Mulheres e pessoas pretas ou pardas são minorias na produção agropecuária 

Núcleo Feminino do Agronegócio promove discussão sobre temas relacionados a área
Por Clara Maria Lino –  Rio de Janeiro 

Uma das principais atividades que movimentam o Brasil, a agropecuária é considerada uma área de atuação que exige mais do que “trabalho” para mulheres e pessoas pretas e pardas.

O Instituto Brasileiro de Geografia e Estatística (IBGE) divulgou através do Censo Agro que ao todo mais de 946 mil mulheres trabalharam como produtoras deste setor.  O que corresponde a 19% do total e ultrapassa os 13% registrados em 2006, mas ainda segue sendo longe do ideal. Entre pretos e pardos essa disparidade é identificada por hectares, já que os índices entre produtores pretos ou pardos são semelhantes aos números da população brasileira divulgados pela Pesquisa Nacional por Amostra de Domicílios Contínua (PNAD Contínua).
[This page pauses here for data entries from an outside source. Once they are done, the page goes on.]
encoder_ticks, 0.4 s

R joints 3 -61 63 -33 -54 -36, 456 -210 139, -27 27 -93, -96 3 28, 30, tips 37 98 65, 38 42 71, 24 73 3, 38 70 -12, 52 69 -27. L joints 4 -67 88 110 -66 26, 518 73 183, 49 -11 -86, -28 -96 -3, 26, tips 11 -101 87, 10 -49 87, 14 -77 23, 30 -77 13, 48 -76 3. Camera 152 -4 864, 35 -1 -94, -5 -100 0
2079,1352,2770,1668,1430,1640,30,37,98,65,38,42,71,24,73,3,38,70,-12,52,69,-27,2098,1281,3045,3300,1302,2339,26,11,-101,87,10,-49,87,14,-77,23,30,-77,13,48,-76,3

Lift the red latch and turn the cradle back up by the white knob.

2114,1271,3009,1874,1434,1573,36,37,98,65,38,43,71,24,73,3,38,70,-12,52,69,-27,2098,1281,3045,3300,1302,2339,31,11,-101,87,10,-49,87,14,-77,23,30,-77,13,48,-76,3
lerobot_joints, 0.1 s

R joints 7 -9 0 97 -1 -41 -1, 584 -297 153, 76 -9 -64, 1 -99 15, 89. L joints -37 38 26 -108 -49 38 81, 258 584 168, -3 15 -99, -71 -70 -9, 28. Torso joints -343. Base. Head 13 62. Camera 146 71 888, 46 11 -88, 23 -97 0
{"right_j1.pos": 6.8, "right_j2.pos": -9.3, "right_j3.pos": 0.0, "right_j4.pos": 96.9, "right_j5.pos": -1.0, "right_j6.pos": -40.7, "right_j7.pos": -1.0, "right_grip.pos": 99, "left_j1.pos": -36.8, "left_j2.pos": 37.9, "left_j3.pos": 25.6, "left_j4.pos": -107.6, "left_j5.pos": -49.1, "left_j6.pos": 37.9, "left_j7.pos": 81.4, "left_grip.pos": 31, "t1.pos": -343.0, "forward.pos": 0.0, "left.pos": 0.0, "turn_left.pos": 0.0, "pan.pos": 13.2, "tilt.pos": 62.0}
Dos cinco milhões de produtores agrícolas do país em 2017, quase 53% eram pretos ou pardos e mais de 45% eram brancos, segundo o Censo da Agropecuária. Até cinco hectares são 65% contra mais de 32% de brancos. Entre cinco e 50 hectares a população branca já é maioria. Mais de 52% de brancos contra pouco mais de 46% de pretos ou pardos. De 50 a mil hectares, 57% são dirigidos por brancos e quase 42% por pretos ou pardos.

Entre os maiores proprietários de terra do país a assimetria triplica e quadruplica. Entre mil e 10 mil hectares a porcentagem de brancos corresponde mais do que o triplo comparada a de pretos ou pardos. São quase 75% contra apenas 24%. Na última posição da pesquisa, com mais de 10 mil hectares são quase 80% contra 19%. A Bahia é o estado com maior número de mulheres na direção de estabelecimento agropecuário, quase 304 mil. Segundo o Censo Agro 2017, das 946 mil já citadas no país, 817 mil dividem a direção do negócio com o marido.

Com o objetivo de unir as mulheres do setor, o Núcleo Feminino do Agronegócio (NFA) reune 21 produtoras rurais, criadoras e pecuaristas em São Paulo. Em entrevista para esta reportagem, a vice-presidente do NFA, Maria Cristina Tupinambá Bertelli relata que a associação é a primeira entre mulheres do Agronegócio que possui Cadastro Nacional de Pessoa Jurídica (CNPJ): “Nossa missão é ajudar outras mulheres do agronegócio em seu negócio e em suas propriedades. Inspirar, educar, compartilhar é o nosso objetivo.”

A zootecnista diz que é apaixonada por está área profissional desde criança: “Meu Pai era pecuarista no interior de São Paulo, sou apaixonada por pecuária desde menina, me formei em Zootecnia e desde então sigo trabalhando com Agronegócio.” Para além disso, o NFA compartilha as experiências profissionais, desenvolve o potencial de liderança necessário para as produtoras do agronegócio, faz parceria com empresas privadas e públicas, promove palestras, workshops, debates sobre temas relacionados a esta área de atuação e muito mais.